Euthanasia is defined as conduct that brings about an easy and painless death for
persons suffering from an incurable or painful disease or condition. 1 Active
euthanasia is therefore an act of ending a terminally ill patient’s life on his request
by a medical practitioner. In 1998, the South African Law Commission2 submitted a
report on euthanasia and the artificial preservation of life which contained a
provision for a Draft Bill named the End of Life Decisions Act3. This bill was created
to address the uncertainty on euthanasia following the challenges faced in the
medical profession as well as private citizens who had taken decisions based on the
principle of euthanasia. However the End of Life Decisions Act was never enacted
and to date South Africa does not have legislation regarding euthanasia. For
purposes of this research product one will look into the historical development of the
law pertaining to active euthanasia and the legal status quo in South Africa. This will
be done by having a thorough look into relevant legislation, case law and law reform
commission reports.

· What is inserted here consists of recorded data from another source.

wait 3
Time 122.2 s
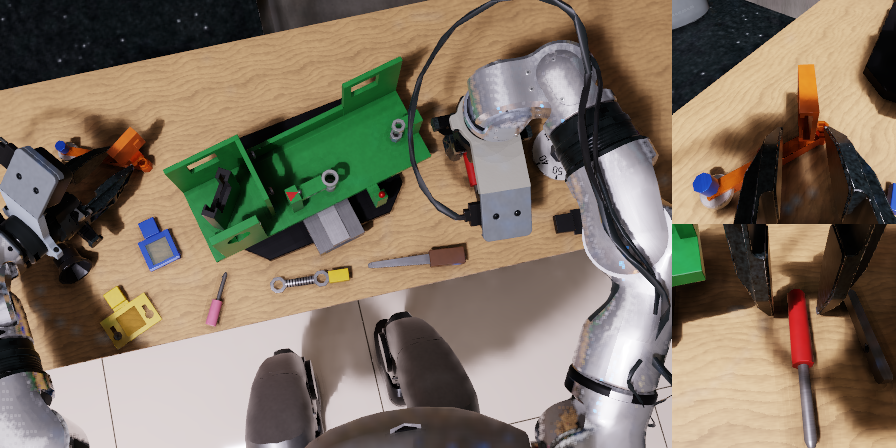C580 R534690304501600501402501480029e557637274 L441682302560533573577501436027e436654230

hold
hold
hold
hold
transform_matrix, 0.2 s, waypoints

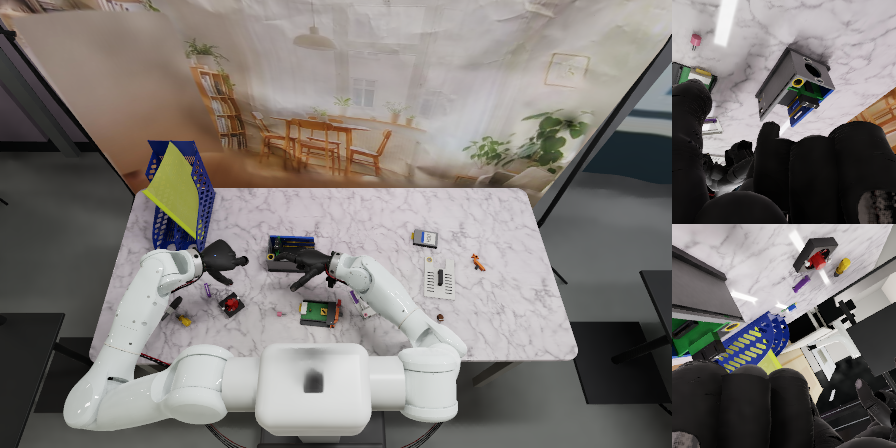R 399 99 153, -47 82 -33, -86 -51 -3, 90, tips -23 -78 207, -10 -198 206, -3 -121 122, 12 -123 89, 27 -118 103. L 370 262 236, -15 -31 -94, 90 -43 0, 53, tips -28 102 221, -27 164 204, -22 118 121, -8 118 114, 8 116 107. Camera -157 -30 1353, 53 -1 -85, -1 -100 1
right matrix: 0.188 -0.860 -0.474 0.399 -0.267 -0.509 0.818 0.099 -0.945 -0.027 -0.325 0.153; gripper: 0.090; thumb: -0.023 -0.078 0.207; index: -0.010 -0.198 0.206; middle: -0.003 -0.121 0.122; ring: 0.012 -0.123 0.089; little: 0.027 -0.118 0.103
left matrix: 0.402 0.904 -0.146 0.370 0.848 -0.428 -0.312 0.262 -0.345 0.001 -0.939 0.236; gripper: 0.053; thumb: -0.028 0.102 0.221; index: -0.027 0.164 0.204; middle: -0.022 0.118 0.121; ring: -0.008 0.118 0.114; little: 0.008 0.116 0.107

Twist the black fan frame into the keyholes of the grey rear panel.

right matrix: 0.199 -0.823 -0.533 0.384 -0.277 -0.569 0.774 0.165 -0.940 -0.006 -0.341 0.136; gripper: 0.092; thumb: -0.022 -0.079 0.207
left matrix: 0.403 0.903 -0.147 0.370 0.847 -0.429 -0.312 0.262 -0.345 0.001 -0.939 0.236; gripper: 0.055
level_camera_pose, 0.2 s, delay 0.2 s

There has been an ongoing debate pertaining to the law on
active euthanasia as well as cases that have ruled on active euthanasia. It was
stated in Minister of Justice v Estate Stransham Ford4 that insofar as the crime of
murder is concerned, consent is not a defence available to the person who brings
about the death of the deceased.

1
McQuoid-Mason DJ. Emergency medical treatment and 'do not resuscitate' orders: When can they be
used? S Afr Med J 2013;103(4):223-225
2
I Mahomed Commission of inquiry into Euthanasia and the Artificial Preservation of Life in South Africa:
Project 86 (1998)
3
End of Life Decisions Act, 1998
4
Minister of Justice v Estate Stransham Ford 2017 (3) (SA) 152 (SCA)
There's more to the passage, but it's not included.